Zhu, Nathan Zhenghang
Description
This thesis comprises three individual studies examining factors associated with information frictions in the international capital market. Study I examines the impact of loosening disclosure requirements initiated by Rule 12h-6 on firm innovation. Using a difference-in-differences (DID) research design, I predict and find that cross-listed firms experience a significant reduction in innovation in the post-Rule 12h-6 period, compared with non-cross-listed domestic firms, suggesting...[Show more] implementation of Rule 12h-6 impedes innovation for cross-listed firms. The results from firm-level cross-sectional tests indicate this effect is stronger for external financing dependent firms, and for research and development (R&D)-intensive firms. The results from country-level cross-sectional tests show that Rule 12h-6 more strongly affects firms in countries with low investor protection, low regulatory quality, and greater accounting differences from the US Generally Accepted Accounting Principles. Finally, I find that the negative effect of Rule 12h-6 on firm innovation is attenuated in countries with more liberalized stock markets. I also document a negative relation between US cross-listing and foreign institutional ownership in the post-Rule 12h-6 period. Taken together, my findings suggest that implementation of Rule 12h-6 reduces the benefits of attracting foreign investors through cross-listing , which in turn hinders innovation in non-US economies.

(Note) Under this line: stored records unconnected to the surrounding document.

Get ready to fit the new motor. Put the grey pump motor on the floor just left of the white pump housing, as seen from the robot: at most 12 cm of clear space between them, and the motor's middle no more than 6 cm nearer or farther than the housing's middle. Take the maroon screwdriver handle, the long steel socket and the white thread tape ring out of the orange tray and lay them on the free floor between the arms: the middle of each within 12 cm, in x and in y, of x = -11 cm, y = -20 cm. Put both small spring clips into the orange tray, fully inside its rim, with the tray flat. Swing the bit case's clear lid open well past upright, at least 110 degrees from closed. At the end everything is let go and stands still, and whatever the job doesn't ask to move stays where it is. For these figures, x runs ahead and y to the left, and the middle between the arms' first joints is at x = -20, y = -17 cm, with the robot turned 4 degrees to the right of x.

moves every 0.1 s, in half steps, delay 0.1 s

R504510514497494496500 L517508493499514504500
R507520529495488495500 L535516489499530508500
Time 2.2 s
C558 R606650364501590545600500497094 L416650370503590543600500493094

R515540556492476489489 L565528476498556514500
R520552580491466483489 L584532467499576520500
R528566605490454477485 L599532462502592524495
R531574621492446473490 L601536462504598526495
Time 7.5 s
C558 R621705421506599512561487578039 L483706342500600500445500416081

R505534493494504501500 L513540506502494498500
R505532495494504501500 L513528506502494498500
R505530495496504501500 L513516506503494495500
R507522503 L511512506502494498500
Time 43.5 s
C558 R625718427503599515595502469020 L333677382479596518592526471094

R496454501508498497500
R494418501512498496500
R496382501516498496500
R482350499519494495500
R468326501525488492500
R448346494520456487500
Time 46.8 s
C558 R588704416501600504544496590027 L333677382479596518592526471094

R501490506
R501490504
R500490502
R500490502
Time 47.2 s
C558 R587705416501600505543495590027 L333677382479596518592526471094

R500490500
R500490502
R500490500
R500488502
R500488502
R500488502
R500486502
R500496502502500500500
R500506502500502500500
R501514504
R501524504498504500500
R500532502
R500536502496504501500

Study II examines the economic consequences of hosting Olympic Games on firms' cross-listing activities.Using a difference-in-differences research design and based on evidence from nine Olympic-hosting countries from 2000 to 2016, I find that relative to firms domiciled in home countries hosting no Olympics, firms domiciled in Olympic-hosting countries are more likely to exhibit a higher level of cross-listing activities in the years following the hosting of the Olympics. The results from cross-sectional tests further indicate that the effect of Olympics on firms' cross-listing activities is more pronounced for firms domiciled in countries with better sport performance in the Games and in countries hosting the Summer Olympics, and for domestic firms of the Olympic-hosting countries. Finally, i find that cross-listing firms tend to cross-list in foreign countries with greater level of institutional distance after hosting the Games. Taken together, my findings suggest that hosting the Olympics plays a positive role in improving the international reputation of Olympic-host countries thereby help firms from such countries to overcome the concern of liability of foreignness in making cross-listing decisions.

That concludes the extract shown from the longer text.